The operating system was on development at the National University of Defense Technology. The operating system was designated as the document processing operating system. It can now turn China into super power in IT product development. The powerfulness, stronger security of the operating system may make Chinese people to replace the foreign operating systems. In China, Kylin was listed among the best 10 scientific and Technological Progresses News of Higher Learning Institutes during 2005.
The dominance of IT product by the foreigners in China will get reduced, once this operating system made popular among Chinese population. The security of data will be stronger, because, it is being developed by the Chinese government and people themselves.
So, the indestructible Chinese operating system is FreeBSD + Mach. Yes, that’s right, the operating system that frees them from foreign innovation and with which China will conquer the world is a less slick version of Mac OS X. Well, I hate to break that to the scare-mongers Washington, but we have that technology also. As for the secure microprocessor, I hope he’s not talking about Godson, the domestic chip project that languishes in the same commercial phantom zone as the domestic video disk project (EVD) and the domestic WiFi standard project (WAPI).

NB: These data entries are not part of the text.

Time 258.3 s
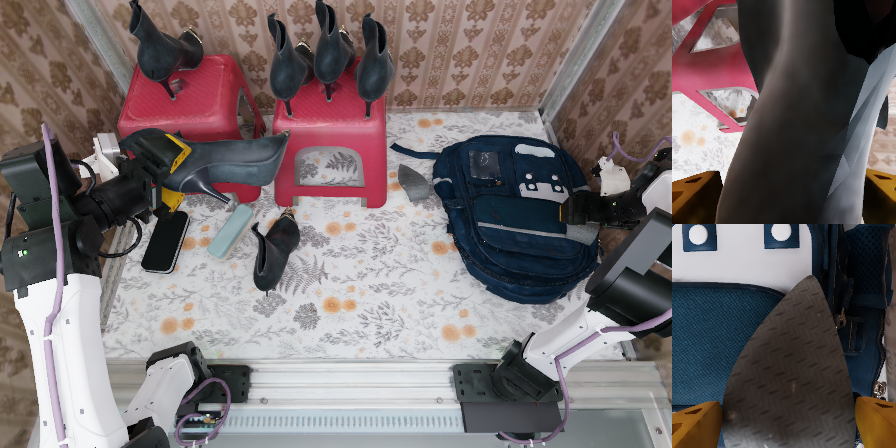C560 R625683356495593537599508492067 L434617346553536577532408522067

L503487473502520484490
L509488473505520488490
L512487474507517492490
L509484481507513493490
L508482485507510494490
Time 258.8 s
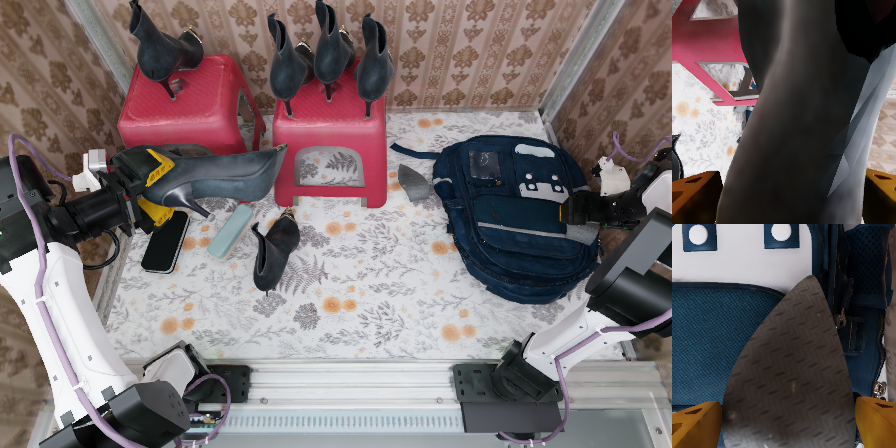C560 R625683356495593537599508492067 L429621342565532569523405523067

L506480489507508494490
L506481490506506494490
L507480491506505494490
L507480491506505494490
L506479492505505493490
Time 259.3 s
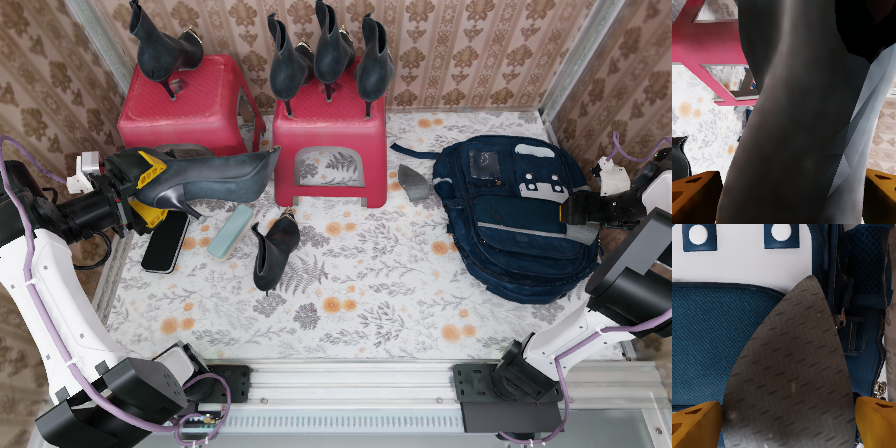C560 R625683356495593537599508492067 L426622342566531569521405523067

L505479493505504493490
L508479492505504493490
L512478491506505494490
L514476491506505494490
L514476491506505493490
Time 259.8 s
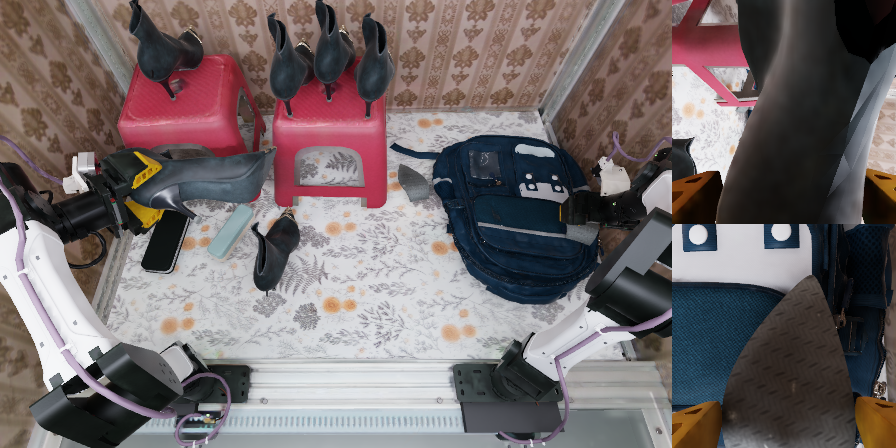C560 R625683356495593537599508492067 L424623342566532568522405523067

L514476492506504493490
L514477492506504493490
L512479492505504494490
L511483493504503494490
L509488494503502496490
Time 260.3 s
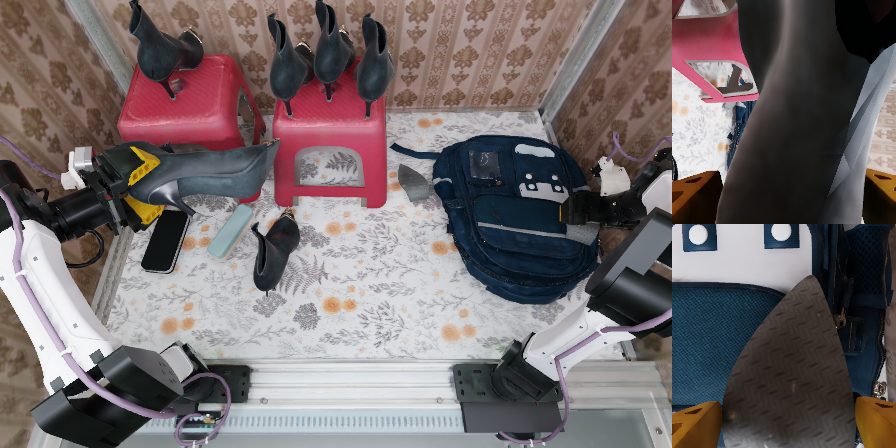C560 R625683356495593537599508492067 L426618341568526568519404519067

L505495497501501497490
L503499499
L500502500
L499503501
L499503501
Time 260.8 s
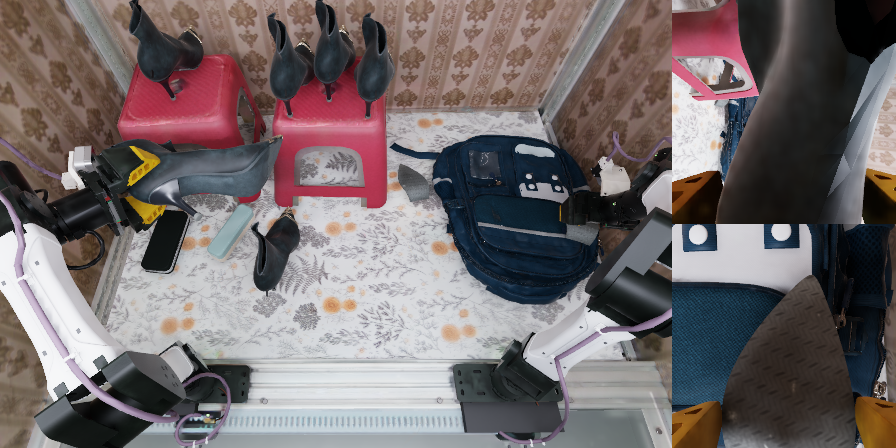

Why would I trust some half-assed and likely Chinese no-name site over the best and brightest of Washington DC? Well, for one reason, the language in the extract above rings absolutely true. Second, let’s just say I’m getting agenda sensitivity on this issue. Sure, it’s possible this is all part of some huge Chinese disinformation campaign and I’m just another useful idiot, talking down the crowbar that the Chinese state will someday use to pry open the secret folder where I keep the naughty photos of Mrs. Imagethief. Maybe there are two Kylins, and I’ve got the wrong one. Maybe Kylin + Godson is the shit, and I should trade in my MacBook Pro.
Or, just conceivably, people with their noses in the Washington trough are blowing smoke up my ass. Let’s face it, it wouldn’t be the first time.